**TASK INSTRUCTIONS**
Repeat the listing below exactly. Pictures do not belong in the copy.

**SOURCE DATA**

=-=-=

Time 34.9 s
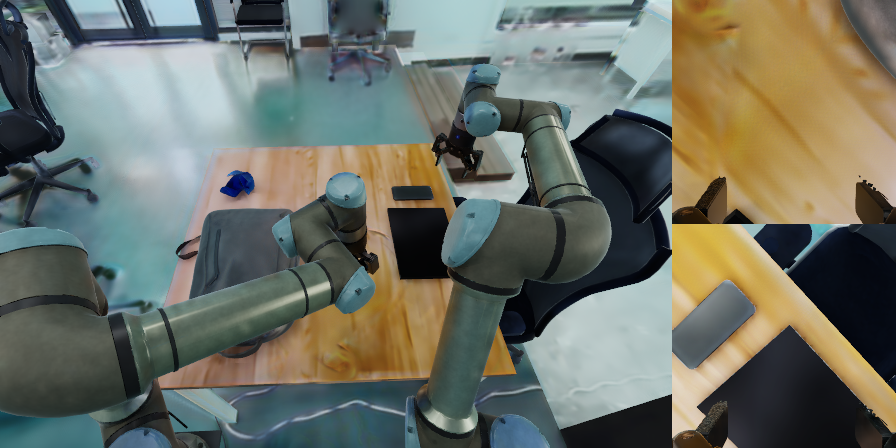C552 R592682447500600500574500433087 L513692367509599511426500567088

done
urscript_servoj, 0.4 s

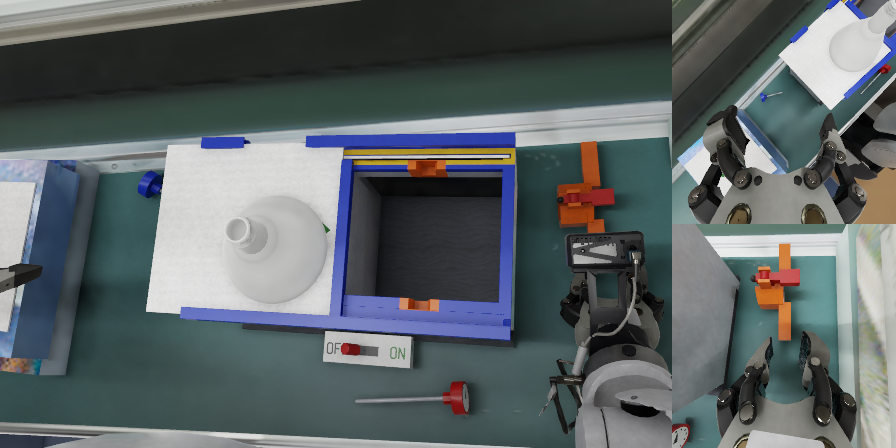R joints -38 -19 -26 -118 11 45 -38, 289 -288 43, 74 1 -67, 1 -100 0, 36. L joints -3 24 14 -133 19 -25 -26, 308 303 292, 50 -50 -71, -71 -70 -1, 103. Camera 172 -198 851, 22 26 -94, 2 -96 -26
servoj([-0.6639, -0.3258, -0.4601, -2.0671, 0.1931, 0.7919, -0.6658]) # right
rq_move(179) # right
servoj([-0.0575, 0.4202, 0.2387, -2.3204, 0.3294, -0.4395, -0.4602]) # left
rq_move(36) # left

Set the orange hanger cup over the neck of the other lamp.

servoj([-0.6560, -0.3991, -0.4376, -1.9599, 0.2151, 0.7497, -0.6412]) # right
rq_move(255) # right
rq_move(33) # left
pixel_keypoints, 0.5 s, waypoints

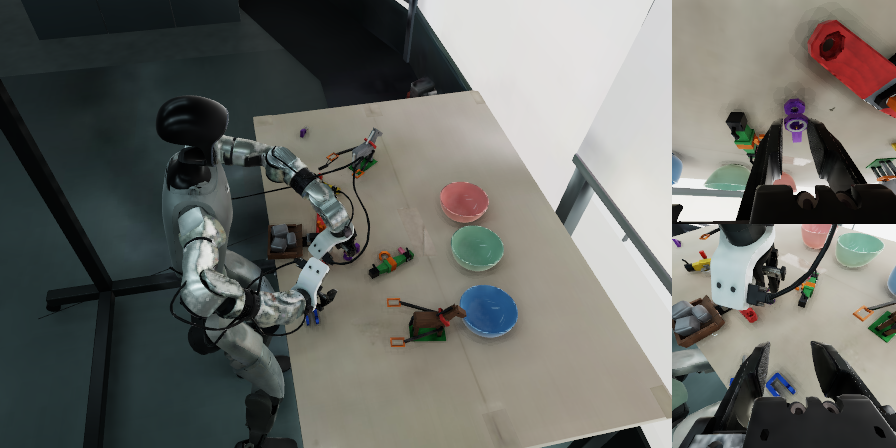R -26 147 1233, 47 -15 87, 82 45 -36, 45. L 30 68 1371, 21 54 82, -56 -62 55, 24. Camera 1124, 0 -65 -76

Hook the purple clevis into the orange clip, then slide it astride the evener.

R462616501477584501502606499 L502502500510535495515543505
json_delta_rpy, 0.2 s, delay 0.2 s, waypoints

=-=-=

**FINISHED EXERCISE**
Time 34.9 s
C552 R592682447500600500574500433087 L513692367509599511426500567088

done
urscript_servoj, 0.4 s

R joints -38 -19 -26 -118 11 45 -38, 289 -288 43, 74 1 -67, 1 -100 0, 36. L joints -3 24 14 -133 19 -25 -26, 308 303 292, 50 -50 -71, -71 -70 -1, 103. Camera 172 -198 851, 22 26 -94, 2 -96 -26
servoj([-0.6639, -0.3258, -0.4601, -2.0671, 0.1931, 0.7919, -0.6658]) # right
rq_move(179) # right
servoj([-0.0575, 0.4202, 0.2387, -2.3204, 0.3294, -0.4395, -0.4602]) # left
rq_move(36) # left

Set the orange hanger cup over the neck of the other lamp.

servoj([-0.6560, -0.3991, -0.4376, -1.9599, 0.2151, 0.7497, -0.6412]) # right
rq_move(255) # right
rq_move(33) # left
pixel_keypoints, 0.5 s, waypoints

R -26 147 1233, 47 -15 87, 82 45 -36, 45. L 30 68 1371, 21 54 82, -56 -62 55, 24. Camera 1124, 0 -65 -76

Hook the purple clevis into the orange clip, then slide it astride the evener.

R462616501477584501502606499 L502502500510535495515543505
json_delta_rpy, 0.2 s, delay 0.2 s, waypoints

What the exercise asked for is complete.